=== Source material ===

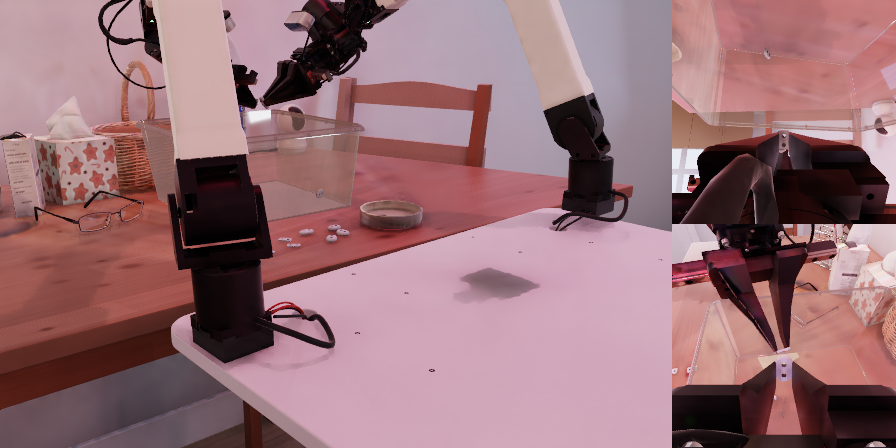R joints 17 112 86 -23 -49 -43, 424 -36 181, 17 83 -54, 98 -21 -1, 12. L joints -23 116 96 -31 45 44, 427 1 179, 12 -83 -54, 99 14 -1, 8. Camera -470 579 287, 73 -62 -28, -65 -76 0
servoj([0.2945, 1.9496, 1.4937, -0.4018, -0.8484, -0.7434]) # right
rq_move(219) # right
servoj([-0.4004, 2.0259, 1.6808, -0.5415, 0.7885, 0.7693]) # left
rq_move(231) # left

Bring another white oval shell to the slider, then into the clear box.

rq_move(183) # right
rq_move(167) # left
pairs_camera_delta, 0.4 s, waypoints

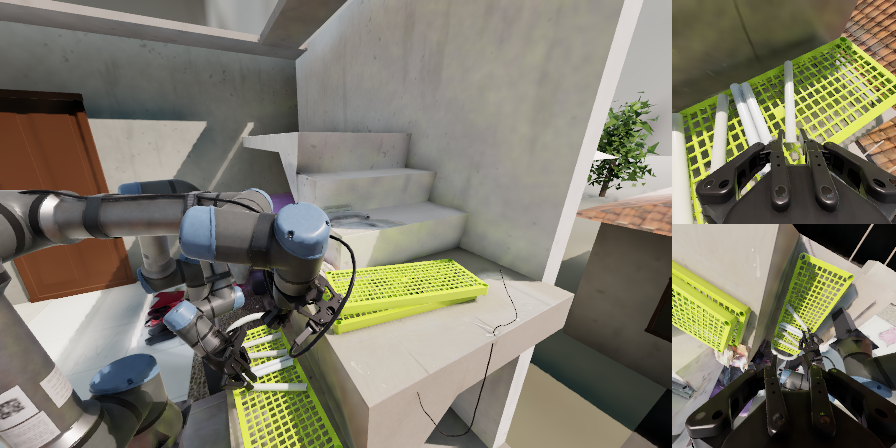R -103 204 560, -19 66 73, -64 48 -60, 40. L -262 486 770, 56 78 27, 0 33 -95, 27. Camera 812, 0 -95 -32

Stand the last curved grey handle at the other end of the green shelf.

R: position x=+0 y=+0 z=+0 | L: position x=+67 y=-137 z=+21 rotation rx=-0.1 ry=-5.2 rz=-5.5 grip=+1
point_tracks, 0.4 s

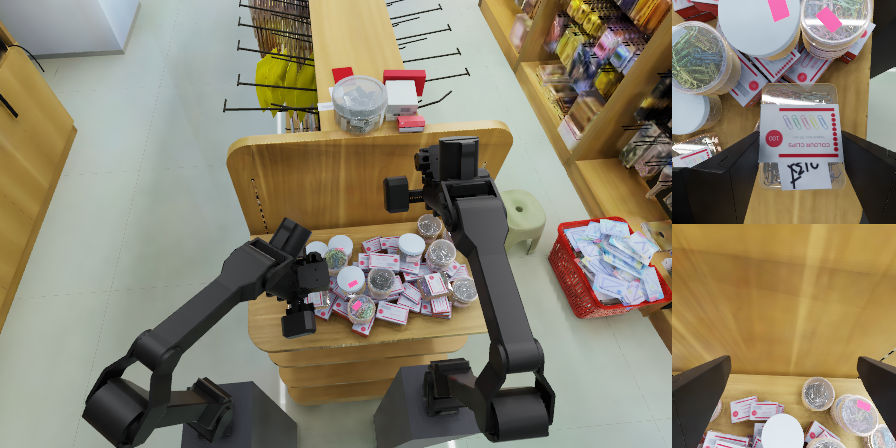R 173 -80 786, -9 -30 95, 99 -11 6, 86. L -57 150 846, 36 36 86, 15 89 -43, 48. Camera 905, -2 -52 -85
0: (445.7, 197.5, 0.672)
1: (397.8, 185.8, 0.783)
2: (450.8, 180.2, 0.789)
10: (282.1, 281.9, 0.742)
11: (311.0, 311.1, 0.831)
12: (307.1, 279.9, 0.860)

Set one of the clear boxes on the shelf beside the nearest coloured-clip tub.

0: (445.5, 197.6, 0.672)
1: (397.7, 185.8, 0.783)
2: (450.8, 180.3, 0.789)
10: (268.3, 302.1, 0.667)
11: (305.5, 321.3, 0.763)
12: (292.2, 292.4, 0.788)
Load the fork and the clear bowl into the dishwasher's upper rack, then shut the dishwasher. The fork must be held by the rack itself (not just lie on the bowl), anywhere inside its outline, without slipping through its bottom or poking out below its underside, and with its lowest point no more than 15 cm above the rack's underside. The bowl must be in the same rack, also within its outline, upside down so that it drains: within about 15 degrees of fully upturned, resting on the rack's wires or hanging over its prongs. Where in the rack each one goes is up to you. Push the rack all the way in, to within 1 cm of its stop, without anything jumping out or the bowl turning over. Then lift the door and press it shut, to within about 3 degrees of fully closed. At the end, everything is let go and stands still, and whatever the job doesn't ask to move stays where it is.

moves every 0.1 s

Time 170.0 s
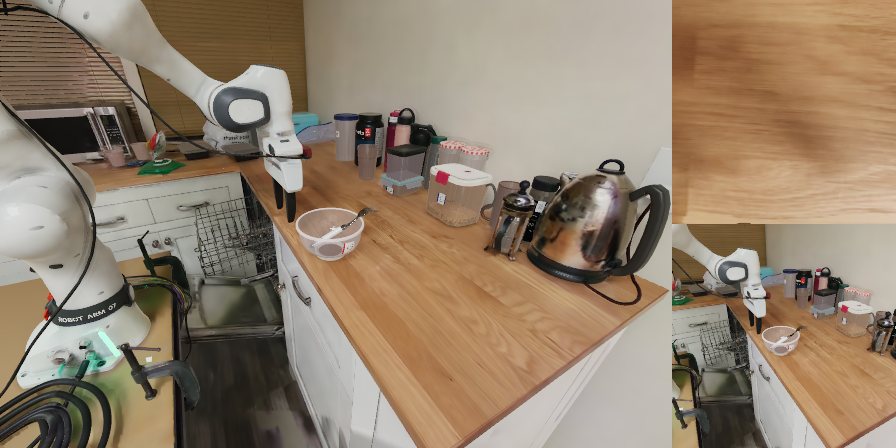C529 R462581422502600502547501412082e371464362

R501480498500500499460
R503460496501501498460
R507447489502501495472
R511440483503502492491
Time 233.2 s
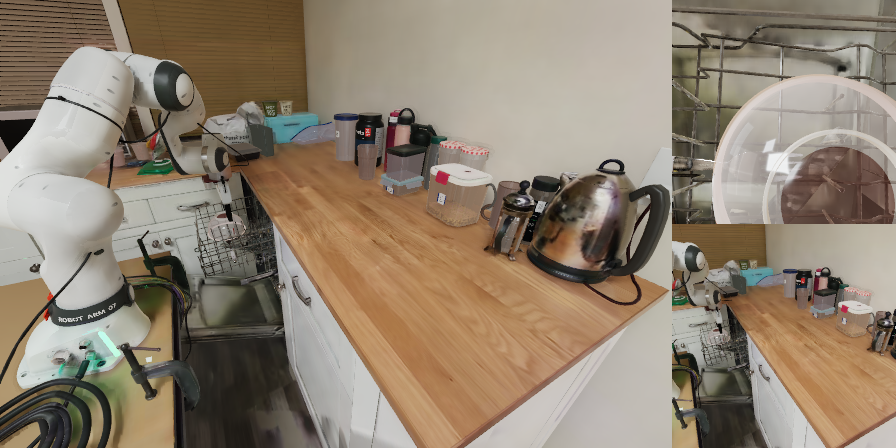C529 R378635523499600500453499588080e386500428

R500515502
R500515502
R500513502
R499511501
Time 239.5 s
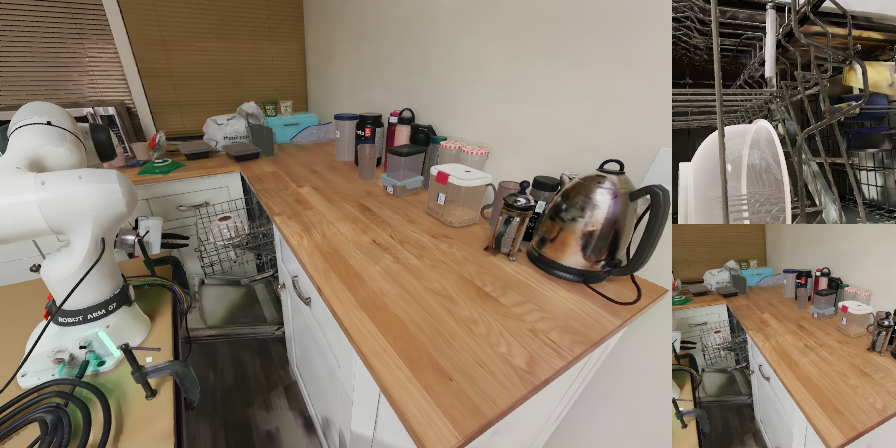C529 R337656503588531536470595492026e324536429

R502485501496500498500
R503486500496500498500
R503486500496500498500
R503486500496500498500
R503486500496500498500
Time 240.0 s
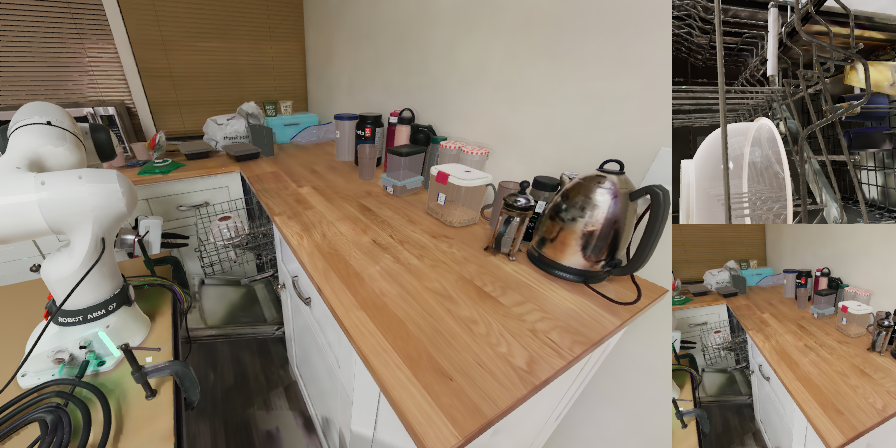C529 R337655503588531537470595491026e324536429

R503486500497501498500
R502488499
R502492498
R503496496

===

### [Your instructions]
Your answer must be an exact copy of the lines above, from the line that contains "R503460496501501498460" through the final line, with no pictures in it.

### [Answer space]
R503460496501501498460
R507447489502501495472
R511440483503502492491
Time 233.2 s
C529 R378635523499600500453499588080e386500428

R500515502
R500515502
R500513502
R499511501
Time 239.5 s
C529 R337656503588531536470595492026e324536429

R502485501496500498500
R503486500496500498500
R503486500496500498500
R503486500496500498500
R503486500496500498500
Time 240.0 s
C529 R337655503588531537470595491026e324536429

R503486500497501498500
R502488499
R502492498
R503496496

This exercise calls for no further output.